11 de julio 2002 - 00:00

Sólo 8% de ahorristas aceptaría bonos

Hasta anoche llegaban a 8% las proyecciones de respuestas favorables del público a la oferta lanzada por el gobierno para canjear sus depósitos reprogramados del "corralito" por un bono hasta 10 años de plazo. Inicialmente el equipo económico estimaba que ese porcentaje alcanzaría 30%. Se descuenta que con la llegada de la comisión de expertos (ayer el FMI confirmó sus integrantes) se elaborará una nueva solución para el "corralito". Roberto Lavagna insistió en que no habrá bono compulsivo. Por lo pronto, aún restan cuatro días hábiles para cerrar esta nueva etapa.

Hasta anoche en el sistema financiero y en el equipo económico se estimaba que sólo 8% de los ahorristas aceptaría canjear sus depósitos reprogramados por los bonos hasta 10 años de plazo denominados BODEN. El número surgía de la proyección de las aceptaciones ya recibidas de inversores, considerando que sólo restan cuatro días hábiles, hasta el martes 16 próximo, para adherir a la misma.

Lo que se nota es que hay una clara distinción de las respuestas de ahorristas según la entidad de que se trate. Dado que la reprogramación de depósitos llega a setiembre de 2005, los ahorristas adhieren a los bonos en función de la supuesta solidez de los bancos. A mejor imagen y solvencia, el público no acepta los bonos y prefiere quedarse con los certificados de plazo fijo. A la inversa, cuanto más dudas genere la capacidad de supervivencia de una entidad, la aceptación de bonos crece. En los bancos actualmente suspendidos -Edificadora de Olavarría, Velox, Suquía, Scotiabank, Entre Ríos y BISEL- hay un porcentaje de adhesiones claramente superior a 60%. En otros casos, no suspendidos pero con dudas del público, el número supera 25%.

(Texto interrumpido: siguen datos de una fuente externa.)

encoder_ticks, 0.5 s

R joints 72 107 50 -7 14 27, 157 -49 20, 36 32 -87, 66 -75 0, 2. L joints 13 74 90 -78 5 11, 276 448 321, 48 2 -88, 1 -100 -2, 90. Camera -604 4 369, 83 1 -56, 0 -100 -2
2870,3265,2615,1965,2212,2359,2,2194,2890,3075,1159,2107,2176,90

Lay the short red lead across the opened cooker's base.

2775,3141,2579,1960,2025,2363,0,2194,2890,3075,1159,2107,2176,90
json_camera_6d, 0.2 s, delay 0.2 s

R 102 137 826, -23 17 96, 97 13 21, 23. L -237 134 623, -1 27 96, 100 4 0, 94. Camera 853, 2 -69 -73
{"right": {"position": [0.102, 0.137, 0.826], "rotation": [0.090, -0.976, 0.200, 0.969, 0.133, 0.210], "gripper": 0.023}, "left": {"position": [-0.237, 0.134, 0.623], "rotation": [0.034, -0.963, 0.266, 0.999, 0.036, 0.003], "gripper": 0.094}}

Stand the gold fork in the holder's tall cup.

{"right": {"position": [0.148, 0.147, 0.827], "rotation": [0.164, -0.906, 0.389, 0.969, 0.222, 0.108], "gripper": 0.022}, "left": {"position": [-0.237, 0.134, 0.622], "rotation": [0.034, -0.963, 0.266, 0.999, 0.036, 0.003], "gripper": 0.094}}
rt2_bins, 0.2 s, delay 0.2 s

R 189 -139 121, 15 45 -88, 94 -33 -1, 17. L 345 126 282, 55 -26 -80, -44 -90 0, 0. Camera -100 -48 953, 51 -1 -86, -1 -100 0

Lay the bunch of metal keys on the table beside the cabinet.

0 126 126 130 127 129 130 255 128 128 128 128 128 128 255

De todas maneras, hay otros casos puntuales en los que, exclusivamente por esfuerzos de marketing se premia a empleados que consiguen la mayor cantidad de traspasos-, hay una respuesta superior al promedio. Es lo que acontece con el Río y el BBVA Francés, donde se adoptó una postura más agresiva para incentivar a inversores a que se pasen de sus depósitos reprogramados a los BODEN. Un importante banco norteamericano hasta anoche sólo había recolectado 1,5% de pedidos de pasar sus depósitos a bonos a 10 años.

• Serio problema

Para el gobierno, la escasa repercusión de esta segunda etapa del plan oficial para salir del «corralito» es un serio problema, que recién a partir de enero impactará a pleno. Es cuando comienzan a pagarse los certificados reprogramados a sus tenedores, lo que, más allá de su traspaso al dólar inmediato, puede acentuar los problemas de liquidez que tengan algunas entidades. Cabe recordar que las estimaciones hechas por el secretario de Finanzas, Guillermo Nielsen, autor de esta iniciativa, contemplaban una respuesta positiva de 30% al canje.

Sin embargo, fuentes del sistema financiero y del equipo económico aseguraron que no se llegará a enero en la actual situación y una solución alternativa se plasmará en los tres días en el país de los flamantes designados en la comisión de expertos: Andrew Crockett, Luis Angel Rojo, John Crow y Hans Tietmeyer. Por lo pronto, en Economía insisten en que no habrá un bono compulsivo para los ahorristas; en tanto, los directivos de la Asociación de Bancos de Argentina desmintieron ayer que en el encuentro mantenido con Roberto Lavagna el lunes último se haya exigido un BONEX para ahorristas como último recurso para solucionar la situación planteada por el «corralito».